The T-Mobile Dash 3G delivers satisfaction as the successor to the T-Mobile Dash, bringing a number of upgrades and new features. If the name didn't already give it away, the smartphone is 3G-capable, offering dual-band UMTS/HSDPA (AWS Band IV & Band I) support. T-Mobile's 3G network is currently available in 130 cities and offers download speeds of up to 1Mbps and an average data rate of 600Kbps with a peak of 1Mbps. While obviously still expanding (T-Mobile plans to expand to 100 additional cities by the end of 2009), it's good to finally see another 3G smartphone from the carrier. The only other 3G phones available are the T-Mobile Sidekick LX 2009, and that's not exactly the ideal choice for mobile professionals, and the T-Mobile G1.

In addition to 3G, the smartphone has integrated Wi-Fi, so you have an alternative if you're outside a coverage area or have access to a wireless network.
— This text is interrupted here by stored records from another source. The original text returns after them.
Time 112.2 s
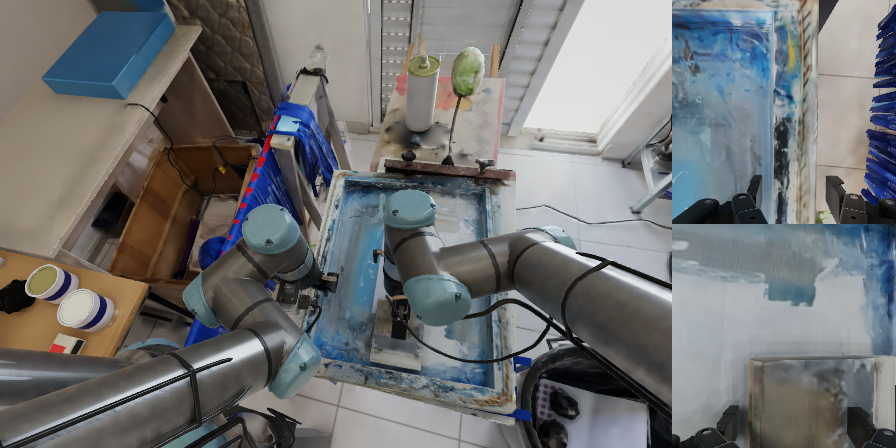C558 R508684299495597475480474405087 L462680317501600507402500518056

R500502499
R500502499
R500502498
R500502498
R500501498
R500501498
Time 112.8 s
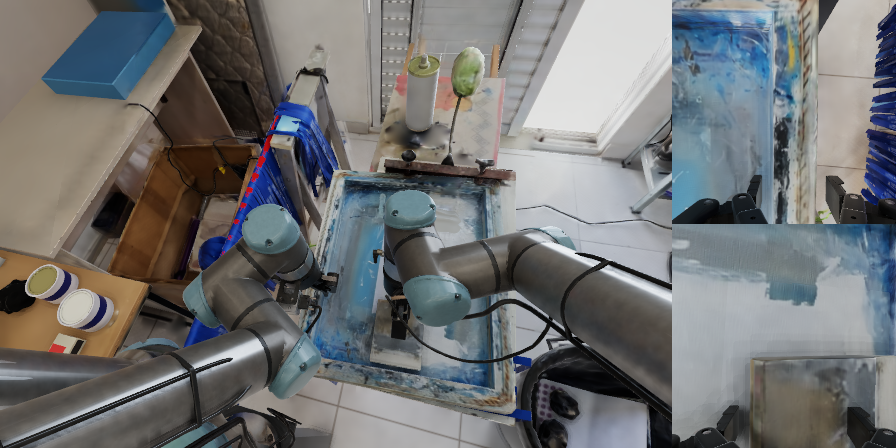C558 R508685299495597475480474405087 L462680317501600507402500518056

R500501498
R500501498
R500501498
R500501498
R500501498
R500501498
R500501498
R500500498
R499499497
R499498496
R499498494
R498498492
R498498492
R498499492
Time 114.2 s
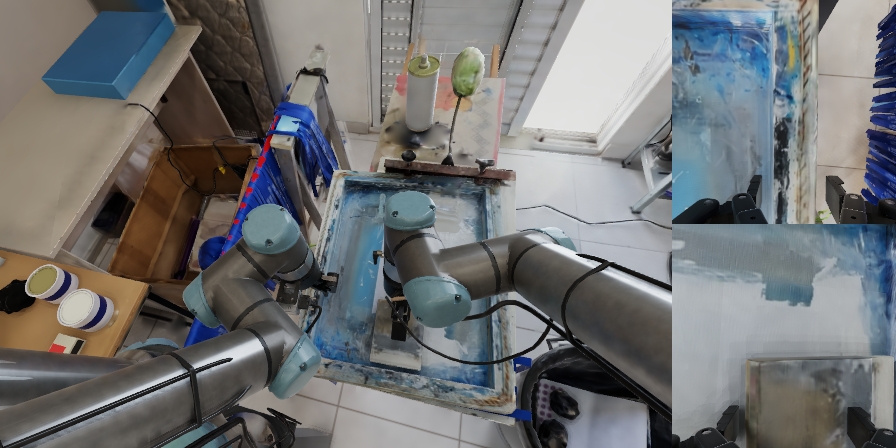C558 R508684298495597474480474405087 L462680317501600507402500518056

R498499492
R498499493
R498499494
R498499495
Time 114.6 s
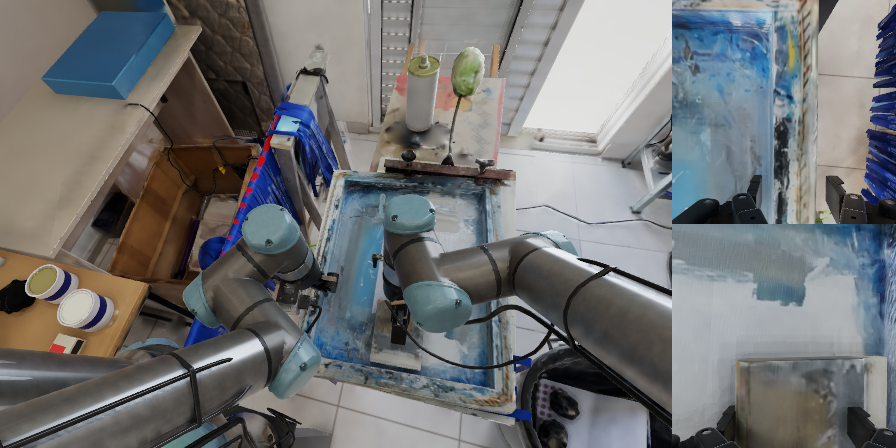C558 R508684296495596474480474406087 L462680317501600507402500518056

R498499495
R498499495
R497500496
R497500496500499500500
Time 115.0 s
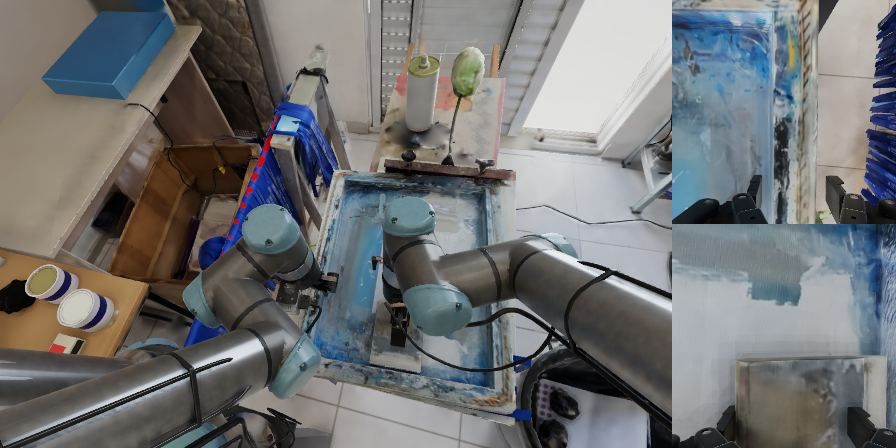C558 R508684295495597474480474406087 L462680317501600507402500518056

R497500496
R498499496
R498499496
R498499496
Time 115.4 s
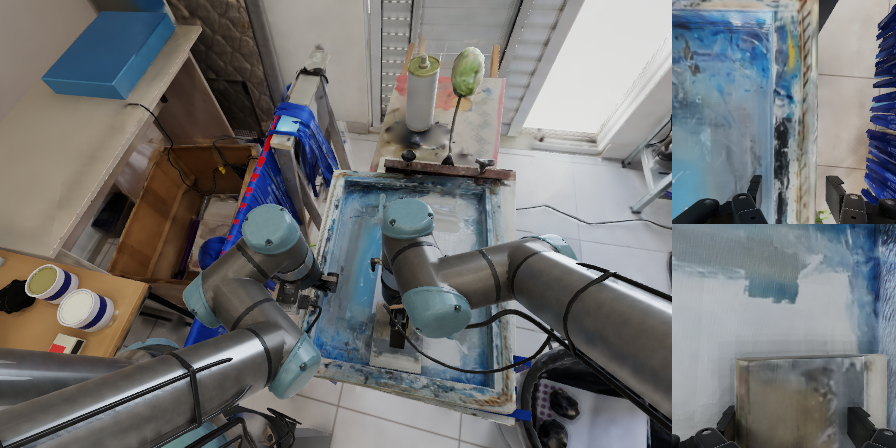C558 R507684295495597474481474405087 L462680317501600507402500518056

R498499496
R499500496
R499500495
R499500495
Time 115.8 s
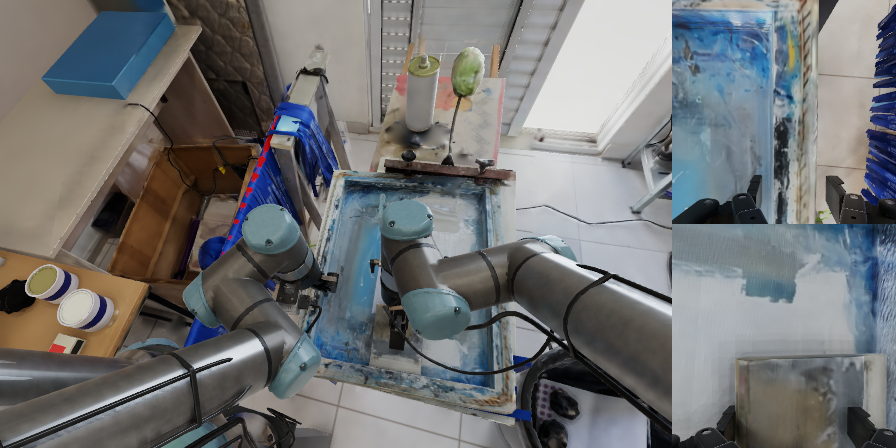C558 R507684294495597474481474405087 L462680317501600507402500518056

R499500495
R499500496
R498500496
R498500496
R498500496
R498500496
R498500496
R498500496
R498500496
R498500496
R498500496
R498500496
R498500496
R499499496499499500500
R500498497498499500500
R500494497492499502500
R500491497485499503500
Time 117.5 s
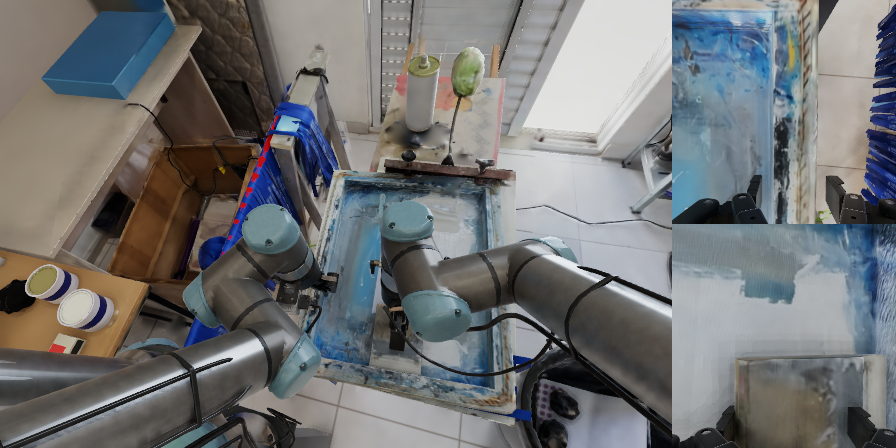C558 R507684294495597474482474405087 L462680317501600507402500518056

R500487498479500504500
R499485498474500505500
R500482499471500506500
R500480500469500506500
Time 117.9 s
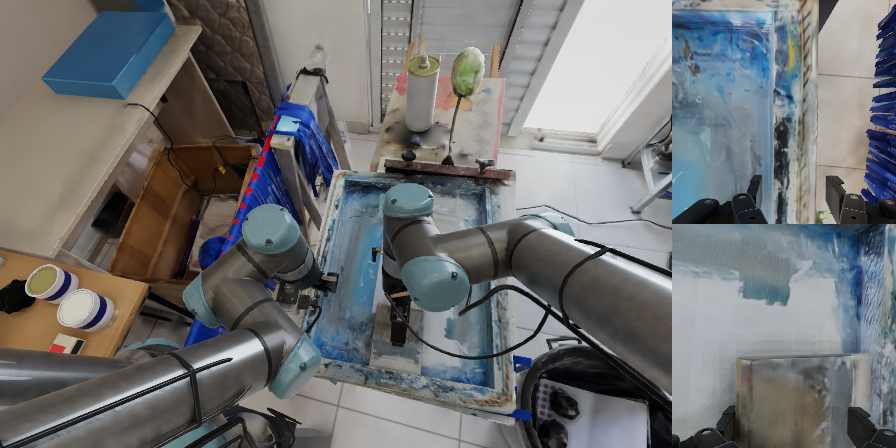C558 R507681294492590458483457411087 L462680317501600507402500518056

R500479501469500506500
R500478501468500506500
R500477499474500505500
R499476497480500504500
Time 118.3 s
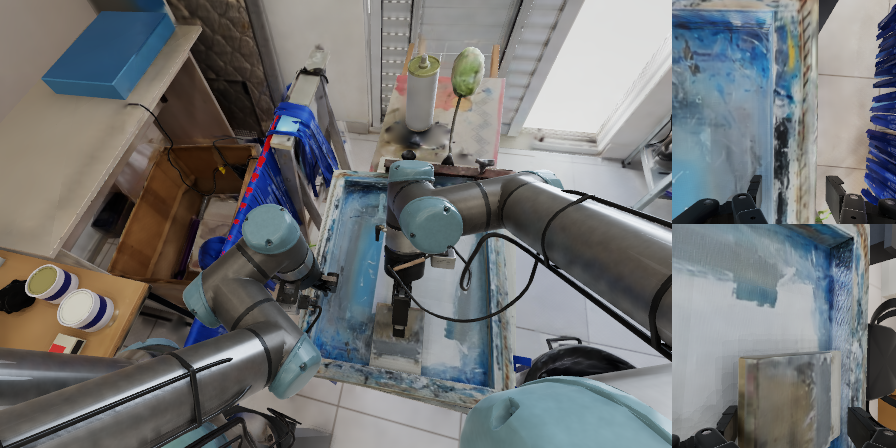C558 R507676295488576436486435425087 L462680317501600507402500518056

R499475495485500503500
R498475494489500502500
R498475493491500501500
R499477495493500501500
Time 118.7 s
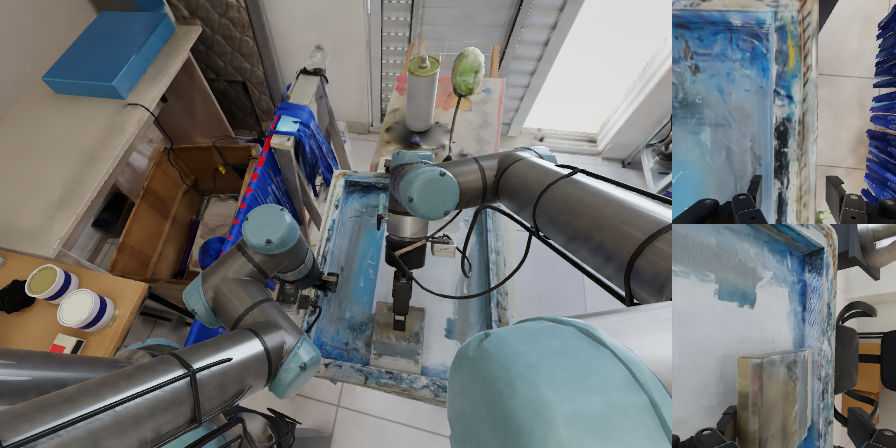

Unfortunately, the Dash 3G does not offer UMA (unlicensed mobile access) support, so unlike the T-Mobile Shadow, you can't use the phone's integrated Wi-Fi to make and receive calls via wireless networks using T-Mobile's Unlimited HotSpot Calling service.

The T-Mobile Dash 3G offers quad-band world roaming, a speakerphone, voice-activated dialing, smart dialing, conference calling, speed dial, and text and multimedia messaging. The address book is limited only by the available memory (the SIM card holds an additional 250 contacts) with room in each entry for multiple phone numbers, e-mail addresses, work and home addresses, job title, and more. For caller ID purposes, you can assign each contact a photo, a group ID, or a custom ringtone.

Like most of the carrier's handsets, the Dash 3G supports T-Mobile's MyFaves service, giving you unlimited calls to five contacts, regardless of carrier. Individual plans for MyFaves start at $39.99 a month. You also get Bluetooth 2.0 with support for mono and stereo Bluetooth wireless headsets, hands-free kits, personal area networking, object push, audio/video remote, and more.